Let's consider a simpler case, easier to understand. A display has three guns RGB. All that can be displayed is a mixture of the three. The violet in a rainbow (or the spectum) has a wavelenght below all three, so it's outside the gamut. But, a quick search will turn up lots of website where rainbows and the spectrum are protrayed.
How can this be? The eye has 3 basic color receptors, and if you can use the three color guns of the display to get those three receptors to activate at relative levels kind of like the levels they are activated to by violet then you see something like violet. In other words, purple is within the gamut and purple looks like violet.
But there are differences. You can bring purple in relatively clear focus, but your eye does not have the natural ability to bring violet (or the low end of the spectrum) into focus.

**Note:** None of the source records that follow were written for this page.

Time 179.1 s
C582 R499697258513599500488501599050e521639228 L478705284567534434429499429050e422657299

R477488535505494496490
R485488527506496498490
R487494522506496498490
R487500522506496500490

(You can learn to focus a voilet image, say an image made out of violet lights. It feels like you are defocusing it, but the image appears floating in space.)
That's interesting, thanks.
International Klein Blue is on display in the Tate Modern*, for anyone in, or visiting, London.
Don't know if other museums, elsewhere, have it?
*tbh I tend to prefer the building to most of the contents.
Yes, there are colors which cannot be rended with just three phosphors, typically RGB. While true across the entire visible spectrum, the most noticable deficiences are clustered around green. For example, true emerald green cannot be rendered on a computer monitor.
High quality "coffee table" art books use (I think) about 7 colors plus black and still are unable to completely faithfully represent important works of art.